Теплицкий снискал репутацию серьезного профессионала. Его моноспектакль «Контрабас» по Зюскинду завоевал первую премию на международном фестивале «Театронетто». Не буду сравнивать с версией Константина Райкина - это совершенно непохожие артисты и они по-разному видят материал. Но факт: Теплицкий не убоялся и сыграл пару раз «Контрабас» даже после израильских гастролей Райкина. Потом было много других ролей в разных театрах, чаще на иврите, востребованность и заслуженный успех. Михаил много работает и на ТВ. Последнее время Теплицкий все более профессионально занимается режиссурой. И все меньше играет сам - наверное, это закономерный процесс. Хотя жаль, если совсем забросит актерство.

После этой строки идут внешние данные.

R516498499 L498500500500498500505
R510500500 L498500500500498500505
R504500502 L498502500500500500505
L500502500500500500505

Итак, театральный хит 1952 года - «Стулья». Интриговало, зачем Теплицкому в 2010 году понадобилось сдувать нафталин с театра абсурда? В середине 20 века это был экстремальный авангард. Не всеми принятый и не всеми понятый: черный юмор, бессмыслица текста, стремление разрушить форму и обличать, и обличать этих буржуа - их тупость, их трусость, их бесплодность.
Но для сегодняшней молодой публики абсурд и черный юмор - родная стихия. Все читают Терри Пратчетта и Нила Геймана, все смотрят фильмы Квентина Тарантино, где прикалываются над вышибленными мозгами и реками крови - хуже семейки Адамс. И даже дети любят страшненького и явно тронутого Вилли Вонку из «Шоколадной фабрики» и хохочут над серийными несчастьями Лемони Сниккета. А на театре появляются такие мюзиклы, как «Эдвард - руки-ножницы», где безумный парикмахер рубит из клиентов фарш и кормит некошерными пирогами весь город. Куда там «Лысой певице» Ионеско: а певицу с трепанацией черепа не хотите?
…Пока я размышляла над цинизмом современного юмора, спектакль в «Контексте» начался. И как-то сразу стало понятно: это такой театр, где зрителю ничего не будут впаривать и разжевывать. Потому что считают зрителя достаточно умным, чтобы получать удовольствие от разгадывания странных ребусов этой пьесы. На сцену вышли, как и положено по авторской ремарке, Старик и Старушка (Павел Кравецкий и Инна Аксенова). И почему-то запели из «Девятой» Бетховена. «Ode an die Freude» на языке Шиллера. Павел Кравецкий, кроме всего прочего, известен своим красивым и проникновенным драматическим тенором, Инна Аксенова трогательно ему подпевает. Так что даже не сразу замечаешь, что у этих старосветских помещиков (или светских львов) костюмчики-то изрядно пообтёрханные, прямо скажем - рвань. Эх, Европа, докатилась ты, матушка, скоро по миру пойдешь с идиотской улыбочкой… Или они - беженцы?.. А может, это - про выживших в Катастрофе евреев?..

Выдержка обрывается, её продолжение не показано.